Source

hs2010 / slides.md

Full commit

% Scalable I/O Event Handling for GHC % Bryan O'Sullivan, Serpentine % Johan Tibell, Google

Demands of the modern networked environment

Networked apps have to cope with a wide range of load

  • Fast, ephemeral clients (traditional HTTP)

  • Slow, long-lived peers (Comet, instant messaging, IMAP)

Surviving the onslaught

Use timeouts and rate limits to add robustness

  • Buggy clients

  • Flaky networks

  • DDoS attacks

Implications for code

  • We need to respond quickly to events, even with many idle connections

  • Cheap timeouts let us deal effectively with flaky/malicious clients

A little history

  • "C10K" dates back to 1999

  • People now deploy services capable of $10^5$ clients per server

  • Next horizon: $10^7$ concurrent connections per server

Programming models: events

  • I/O actions (e.g. sends, receives) return immediately

  • I/O events include "received a message", "finished a send"

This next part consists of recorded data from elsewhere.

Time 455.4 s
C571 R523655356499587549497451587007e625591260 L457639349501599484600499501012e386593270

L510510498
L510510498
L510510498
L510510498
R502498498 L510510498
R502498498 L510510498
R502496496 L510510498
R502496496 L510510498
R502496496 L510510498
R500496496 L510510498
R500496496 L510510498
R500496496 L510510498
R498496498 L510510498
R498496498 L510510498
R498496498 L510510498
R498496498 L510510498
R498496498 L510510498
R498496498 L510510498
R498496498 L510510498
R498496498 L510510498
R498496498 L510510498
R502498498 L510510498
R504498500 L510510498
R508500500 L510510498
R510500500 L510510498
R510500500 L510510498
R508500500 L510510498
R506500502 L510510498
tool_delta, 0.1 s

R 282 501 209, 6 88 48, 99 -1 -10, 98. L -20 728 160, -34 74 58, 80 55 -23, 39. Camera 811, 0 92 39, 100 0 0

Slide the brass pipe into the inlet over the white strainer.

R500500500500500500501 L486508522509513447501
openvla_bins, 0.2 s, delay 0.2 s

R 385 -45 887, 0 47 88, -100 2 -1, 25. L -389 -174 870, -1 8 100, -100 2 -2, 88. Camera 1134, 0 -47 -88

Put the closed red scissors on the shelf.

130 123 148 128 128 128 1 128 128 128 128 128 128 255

  • On event: find, update, save state, maybe perform an action

  • Examples: Twisted (Python), Node.js (Javascript)

Event-based programming

  • Yay! Can be cheap to implement

  • Yay! May handle high concurrency

  • Boo! Explicit saving of state is a pain

  • Boo! Application code tends to sprawl out of control

  • Boo! Iffy multicore support

Programming models: threads

  • I/O blocks until complete

  • Concurrent I/O handled through threads

  • Much state is managed implicitly

  • Examples: NIO (Java), Eventlet (Python)

Threaded programming

  • Yay! implicit management of local state

  • Boo! A poor threading system limits concurrency

  • Boo! Managing shared state can be very hard

Modern Haskell

  • Lightweight, powerful, mature concurrency model (< 200 bytes per thread)

  • Blocking I/O, timeout management

  • Good management of shared state, e.g. STM

  • Large family of useful libraries (Hackage FTW)

  • Native code performance

So where is (was?) the catch?

  • GHC's old I/O manager had some scaling limits

  • Biggest limit: select system call limited us to ~1000 file descriptors

  • Open files/sockets managed via a list

  • Timeouts managed as a sorted list

Our work

  • We rewrote GHC's I/O manager

  • Better OS integration

  • More appropriate data structures

What does this mean for you?

  • We left public APIs untouched

  • You get better scalability for free!

  • Ships in GHC 7

(Oh, and a new event API for masochists)

Better OS integration

  • Use epoll and kqueue instead of select

  • Remove array size limit imposed by select

  • Drop cost from O($n^2$) to O($n$)

Connection management

  • Big-endian Patricia tree to manage file descriptors (Okasaki, Gill, Leijen)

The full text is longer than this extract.